From Jakarta to Data: Automating the Perfect View with VenueAnalyst
What started as a design studio project for a floating, flood-resistant stadium in Jakarta quickly evolved into a computational challenge: How do we prove a stadium actually works for the fans? While many architects focus on generating new forms from scratch, the reality of the industry is often about analyzing and retrofitting existing venues.
In modern sports architecture, the “C-Value” is the definitive metric for fan experience. However, calculating this clearance across thousands of seats traditionally requires heavy local processing and manual oversight.
VenueAnalyst bridges this gap by transforming complex parametric logic into a cloud-based web application.

The Heart of the Analysis: The C-Value
The C-Value is the vertical clearance between a spectator’s eyes and the sightline of the person sitting directly in front of them. It is the definitive metric for “quality of view.” Following FIFA and international standards, we aim for the “sweet spot” of 120mm for an excellent experience. Anything below 60mm? You’re essentially paying to watch the back of someone’s head

The Tech Stack: From Rhino to the Web
To make VenueAnalyst accessible and scalable, the project utilizes a modern AEC tech stack:
- Vue.js: The frontend framework used to build a clean, minimalistic user interface. It allows users to upload
.3dmfiles and adjust parameters—like eye height and focal points through a reactive dashboard. - Rhino Compute: The “brain” of the operation. By hosting the Grasshopper logic on a headless server via Rhino Compute, we can run complex
C-Value calculations in the cloud without requiring the user to own or open Rhino. - GitHub: Serving as the version control and deployment backbone, ensuring the codebase is modular and scalable.

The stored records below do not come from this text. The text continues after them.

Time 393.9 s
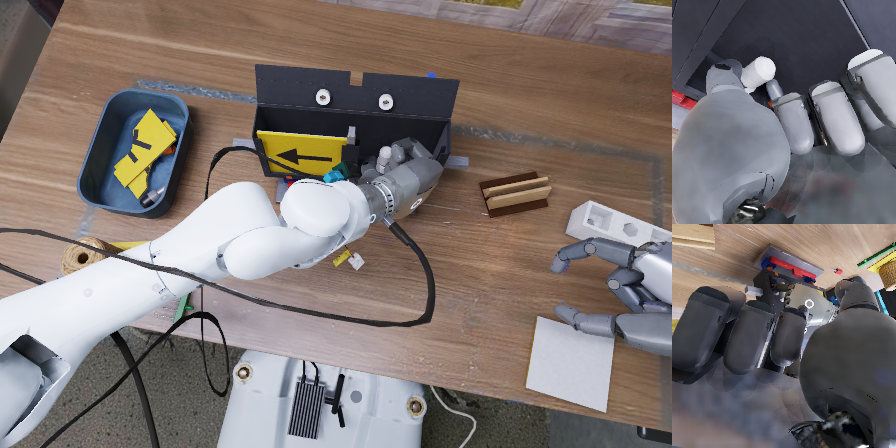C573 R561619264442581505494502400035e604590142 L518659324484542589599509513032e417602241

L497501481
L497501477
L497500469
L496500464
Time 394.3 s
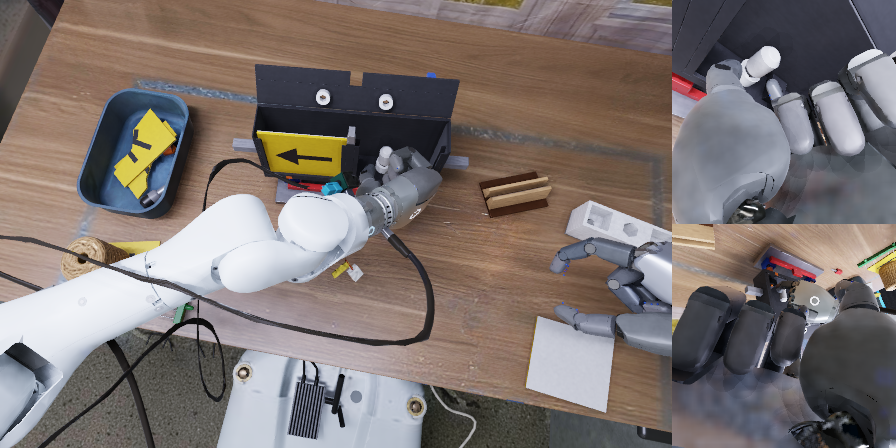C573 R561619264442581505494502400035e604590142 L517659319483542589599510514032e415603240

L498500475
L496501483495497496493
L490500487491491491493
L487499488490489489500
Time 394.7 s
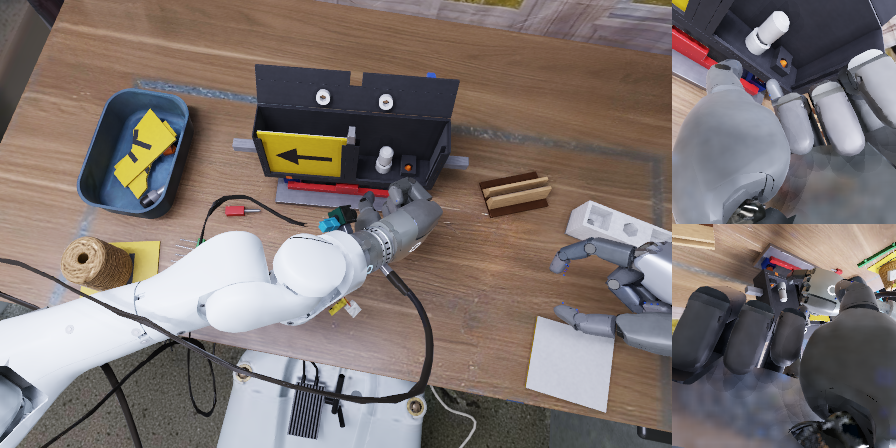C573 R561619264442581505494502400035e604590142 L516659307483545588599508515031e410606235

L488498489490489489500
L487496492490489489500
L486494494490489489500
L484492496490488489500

Solving the Computational Bottleneck
Building a tool that can analyze thousands of seats across complex, non-uniform geometry required more than just standard Grasshopper components.
The technical workflow for VenueAnalyst relies on a “Triple Threat” of computational logic:
- Python Geometry Extraction: The app uses a custom Python script to automatically sort through Rhino files, hunting for specific layers—like “Main,” “Side,” and “Corner”, to ensure the right geometry is fed into the analysis pipeline.
- Custom C-Value Clusters: We developed a specialized cluster that calculates real-time sightlines relative to dynamic focal points, whether the venue is hosting Basketball, Tennis, or Boxing.
- The Anemone Loop (The Secret Sauce): Processing an entire stadium at once is a massive computational drain that can crash standard scripts. To solve this, VenueAnalyst utilizes an Anemone loop. This allows the script to cycle through the stadium stand-by-stand, sequentially calculating data and stitching it back together into a single, unified heat map.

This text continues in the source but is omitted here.